Given the dinosaur-like status of the fax, it was a surprise that there were two North Carolina decisions last week, one from the Court of Appeals and one from the Business Court, that involved faxes. The appellate decision is a class action case; the Business Court decision addressed the more mundane subject of how much a law firm can charge for sending a fax.
The COA decision, Blitz v. Agean, Inc., involved the Telephone Consumer Protection Act. That federal legislation was enacted 18 years ago, when fax machines were a routine means of communication. The TCPA outlawed the annoying practice of sending unsolicited fax advertisements. It imposed penalties of $500 per unsolicited fax, allowed for attorneys’ fees, and immediately attracted class action lawyer like moths to a flame.
The Blitz case was a purported class action on behalf of 900 individuals who had received multiple faxes from the defendant, a restaurant operator in Durham. The Business Court had dismissed the case in a 2007 ruling, holding that individual inquiries of whether the recipients had consented to the receipt of the faxes, and whether there was a "established business relationship" between the faxer and the faxees, would predominate over the common issues. Judge Diaz also ruled that the claims were better brought in small claims court.
The Court of Appeals reversed, ruling that the need to determine consent wasn’t determinative, and that the decision on whether a TCPA class action should proceed should be made on a case by case basis. On the point about small claims court, the appellate court said that there were circumstances under which a class member’s claims might exceed the $5,000 limit of small claims jurisdiction, and that the small claims court didn’t have the power to enter the injunctive relief permitted under the TCPA and requested by the Plaintiff.
The other fax related ruling last week, Estwanik v. Gudeman, was a Business Court decision on a completely different subject. The issue was a receiver’s application for fees. The application included a charge of $301 for faxes, which was attributable to 301 pages faxed by the receiver’s counsel to a lawyer in response to three subpoenas.
The receiver’s counsel had asked to send the 301 pages by email, but the lawyer requesting them had insisted on getting them via fax, the same day that the subpoenas were served. The receiver’s law firm apparently charged its standard $1.00 per page fax charge. Judge Diaz rejected the $1.00 per page fee, said it was "exorbitant," and ruled that the receiver should collect it from the attorney who sent the subpoena.
Can a lawyer charge $1.00 per page for a fax? Maybe. This type of charge is covered in ABA Formal Opinion 93-379 (titled Billing for Professional Fees, Disbursements and Other Expenses).
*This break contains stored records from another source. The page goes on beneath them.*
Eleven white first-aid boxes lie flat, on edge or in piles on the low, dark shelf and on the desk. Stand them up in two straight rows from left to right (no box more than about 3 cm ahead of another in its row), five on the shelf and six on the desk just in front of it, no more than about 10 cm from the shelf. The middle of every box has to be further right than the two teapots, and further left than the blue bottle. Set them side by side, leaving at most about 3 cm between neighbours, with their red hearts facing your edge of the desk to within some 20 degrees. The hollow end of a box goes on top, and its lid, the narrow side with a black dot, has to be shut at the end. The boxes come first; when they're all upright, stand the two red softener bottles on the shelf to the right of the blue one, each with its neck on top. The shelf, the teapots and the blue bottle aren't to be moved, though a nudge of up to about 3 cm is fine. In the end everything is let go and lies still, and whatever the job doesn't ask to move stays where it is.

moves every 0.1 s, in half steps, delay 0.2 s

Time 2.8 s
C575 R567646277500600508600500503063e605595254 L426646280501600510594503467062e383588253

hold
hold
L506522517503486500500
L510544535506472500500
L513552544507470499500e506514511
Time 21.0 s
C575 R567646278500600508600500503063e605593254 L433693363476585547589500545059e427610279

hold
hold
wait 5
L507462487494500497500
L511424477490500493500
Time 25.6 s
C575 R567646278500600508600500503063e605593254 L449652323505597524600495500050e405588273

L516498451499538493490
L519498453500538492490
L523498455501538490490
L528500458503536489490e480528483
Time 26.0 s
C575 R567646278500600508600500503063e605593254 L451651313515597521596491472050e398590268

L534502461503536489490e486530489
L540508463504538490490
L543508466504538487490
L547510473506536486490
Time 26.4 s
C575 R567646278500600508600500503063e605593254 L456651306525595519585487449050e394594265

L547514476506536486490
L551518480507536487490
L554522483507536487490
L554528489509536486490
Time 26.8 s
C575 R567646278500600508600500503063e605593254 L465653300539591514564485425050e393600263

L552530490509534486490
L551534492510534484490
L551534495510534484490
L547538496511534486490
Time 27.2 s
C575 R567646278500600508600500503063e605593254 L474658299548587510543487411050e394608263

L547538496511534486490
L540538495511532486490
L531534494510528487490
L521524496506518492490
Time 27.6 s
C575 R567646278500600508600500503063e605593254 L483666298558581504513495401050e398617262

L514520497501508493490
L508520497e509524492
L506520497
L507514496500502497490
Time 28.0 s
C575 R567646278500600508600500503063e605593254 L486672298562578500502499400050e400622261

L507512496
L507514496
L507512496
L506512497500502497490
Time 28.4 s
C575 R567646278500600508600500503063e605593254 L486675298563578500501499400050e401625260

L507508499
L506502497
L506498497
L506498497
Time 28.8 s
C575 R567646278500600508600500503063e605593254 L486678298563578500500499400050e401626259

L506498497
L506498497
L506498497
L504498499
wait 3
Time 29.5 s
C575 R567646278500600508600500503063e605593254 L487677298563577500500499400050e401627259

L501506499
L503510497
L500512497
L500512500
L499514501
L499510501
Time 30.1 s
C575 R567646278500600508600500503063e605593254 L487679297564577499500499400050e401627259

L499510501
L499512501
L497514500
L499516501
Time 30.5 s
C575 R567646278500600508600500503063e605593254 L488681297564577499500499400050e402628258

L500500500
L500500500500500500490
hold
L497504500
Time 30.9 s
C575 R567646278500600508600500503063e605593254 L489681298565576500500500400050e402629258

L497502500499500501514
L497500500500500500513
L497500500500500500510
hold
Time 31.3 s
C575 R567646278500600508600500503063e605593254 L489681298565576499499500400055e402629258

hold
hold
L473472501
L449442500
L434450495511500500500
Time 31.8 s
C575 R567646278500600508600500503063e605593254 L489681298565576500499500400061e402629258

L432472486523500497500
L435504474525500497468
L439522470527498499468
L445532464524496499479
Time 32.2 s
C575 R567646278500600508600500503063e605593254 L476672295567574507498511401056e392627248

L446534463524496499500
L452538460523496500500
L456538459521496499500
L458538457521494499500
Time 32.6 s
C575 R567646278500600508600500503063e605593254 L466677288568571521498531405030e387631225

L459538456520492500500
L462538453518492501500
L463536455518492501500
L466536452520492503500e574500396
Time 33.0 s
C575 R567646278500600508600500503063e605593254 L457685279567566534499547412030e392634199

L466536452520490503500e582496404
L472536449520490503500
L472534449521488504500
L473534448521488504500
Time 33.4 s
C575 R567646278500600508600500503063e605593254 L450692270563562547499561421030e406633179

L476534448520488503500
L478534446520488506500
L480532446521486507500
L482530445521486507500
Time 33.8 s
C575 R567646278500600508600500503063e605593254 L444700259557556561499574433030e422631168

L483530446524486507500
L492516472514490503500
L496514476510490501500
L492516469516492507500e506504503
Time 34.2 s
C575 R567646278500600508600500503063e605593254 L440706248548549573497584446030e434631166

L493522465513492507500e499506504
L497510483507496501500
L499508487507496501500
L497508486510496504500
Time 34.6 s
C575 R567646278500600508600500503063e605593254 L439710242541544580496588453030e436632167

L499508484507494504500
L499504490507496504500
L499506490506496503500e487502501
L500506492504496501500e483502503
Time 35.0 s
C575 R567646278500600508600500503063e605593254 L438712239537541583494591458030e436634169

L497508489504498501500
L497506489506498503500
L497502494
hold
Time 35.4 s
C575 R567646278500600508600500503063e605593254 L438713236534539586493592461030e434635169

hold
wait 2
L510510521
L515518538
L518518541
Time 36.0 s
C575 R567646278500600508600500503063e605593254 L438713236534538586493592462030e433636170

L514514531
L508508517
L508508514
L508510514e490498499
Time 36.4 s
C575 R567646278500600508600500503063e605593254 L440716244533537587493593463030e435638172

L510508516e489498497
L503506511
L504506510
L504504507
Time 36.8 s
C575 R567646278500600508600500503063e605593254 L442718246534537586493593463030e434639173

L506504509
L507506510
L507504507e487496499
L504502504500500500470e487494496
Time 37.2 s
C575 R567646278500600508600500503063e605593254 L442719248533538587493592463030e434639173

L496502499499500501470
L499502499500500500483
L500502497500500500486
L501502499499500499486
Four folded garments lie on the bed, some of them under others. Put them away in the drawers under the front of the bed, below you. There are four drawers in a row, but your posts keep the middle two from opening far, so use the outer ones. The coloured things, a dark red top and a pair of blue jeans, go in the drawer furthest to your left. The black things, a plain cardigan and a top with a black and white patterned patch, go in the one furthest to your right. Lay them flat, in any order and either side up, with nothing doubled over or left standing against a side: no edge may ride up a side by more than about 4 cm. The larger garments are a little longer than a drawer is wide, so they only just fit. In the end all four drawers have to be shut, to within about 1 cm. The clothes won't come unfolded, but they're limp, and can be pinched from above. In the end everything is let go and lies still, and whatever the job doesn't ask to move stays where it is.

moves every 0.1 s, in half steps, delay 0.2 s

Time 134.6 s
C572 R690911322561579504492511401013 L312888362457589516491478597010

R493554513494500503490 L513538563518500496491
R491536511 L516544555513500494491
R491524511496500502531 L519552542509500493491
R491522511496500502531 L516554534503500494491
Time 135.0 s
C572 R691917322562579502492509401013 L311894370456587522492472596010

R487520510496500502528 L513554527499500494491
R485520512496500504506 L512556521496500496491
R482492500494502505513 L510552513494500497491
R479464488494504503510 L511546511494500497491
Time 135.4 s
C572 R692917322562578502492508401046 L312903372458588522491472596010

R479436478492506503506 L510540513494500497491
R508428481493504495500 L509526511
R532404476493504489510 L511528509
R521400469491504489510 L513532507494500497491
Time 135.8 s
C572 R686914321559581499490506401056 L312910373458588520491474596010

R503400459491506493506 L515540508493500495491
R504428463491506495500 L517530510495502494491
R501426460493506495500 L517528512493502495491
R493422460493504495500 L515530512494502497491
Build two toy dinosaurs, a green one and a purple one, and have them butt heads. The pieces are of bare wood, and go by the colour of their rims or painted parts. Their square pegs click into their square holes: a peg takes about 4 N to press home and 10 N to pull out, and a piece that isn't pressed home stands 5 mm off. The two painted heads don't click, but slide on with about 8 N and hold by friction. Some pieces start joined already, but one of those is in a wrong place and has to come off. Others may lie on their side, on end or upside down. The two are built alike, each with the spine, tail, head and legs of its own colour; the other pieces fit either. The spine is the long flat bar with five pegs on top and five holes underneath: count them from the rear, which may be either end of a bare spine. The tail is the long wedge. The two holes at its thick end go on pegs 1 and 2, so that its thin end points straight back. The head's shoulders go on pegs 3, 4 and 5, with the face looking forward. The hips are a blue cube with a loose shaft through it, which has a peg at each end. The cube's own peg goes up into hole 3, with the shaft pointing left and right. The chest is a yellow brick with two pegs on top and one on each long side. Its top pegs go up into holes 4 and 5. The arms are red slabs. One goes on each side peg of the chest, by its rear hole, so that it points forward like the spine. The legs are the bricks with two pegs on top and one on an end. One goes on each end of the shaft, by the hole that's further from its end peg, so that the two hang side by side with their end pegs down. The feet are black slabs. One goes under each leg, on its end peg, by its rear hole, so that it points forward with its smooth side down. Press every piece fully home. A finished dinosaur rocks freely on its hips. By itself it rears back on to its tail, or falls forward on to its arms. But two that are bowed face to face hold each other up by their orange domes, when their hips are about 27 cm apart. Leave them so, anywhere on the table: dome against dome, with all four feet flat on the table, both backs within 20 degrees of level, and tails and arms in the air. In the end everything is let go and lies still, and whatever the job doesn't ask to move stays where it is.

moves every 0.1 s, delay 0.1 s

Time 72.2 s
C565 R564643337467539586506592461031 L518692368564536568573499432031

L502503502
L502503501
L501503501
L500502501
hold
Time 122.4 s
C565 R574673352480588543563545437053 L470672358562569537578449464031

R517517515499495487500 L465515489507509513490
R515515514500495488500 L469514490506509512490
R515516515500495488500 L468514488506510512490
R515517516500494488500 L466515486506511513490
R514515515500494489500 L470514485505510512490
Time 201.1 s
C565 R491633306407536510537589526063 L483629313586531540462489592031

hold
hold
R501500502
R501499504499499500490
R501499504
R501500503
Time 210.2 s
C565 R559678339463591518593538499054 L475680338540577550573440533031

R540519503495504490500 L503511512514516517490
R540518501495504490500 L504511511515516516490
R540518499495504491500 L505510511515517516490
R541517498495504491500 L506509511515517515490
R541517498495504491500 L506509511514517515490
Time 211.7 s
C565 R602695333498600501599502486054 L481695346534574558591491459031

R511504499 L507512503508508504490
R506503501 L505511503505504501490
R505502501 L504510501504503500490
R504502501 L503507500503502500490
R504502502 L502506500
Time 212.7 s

The Opinion doesn’t address fax charges specifically, but says the following about the allowable charge for copying by a law firm: "no more than the direct cost associated with the service (i.e., the actual cost of making a copy on the photocopy machine) plus a reasonable allocation of overhead expenses directly associated with the provision of the service (.e., the salary of a photocopy machine operator).
The ABA Opinion goes on to say "it is impermissible for a lawyer to create an additional source of profit for the law firm beyond that which is contained in the provision of professional services themselves. The lawyer’s stock in trade is the sale of legal services, not photocopy paper, tuna fish sandwiches, computer time or messenger services."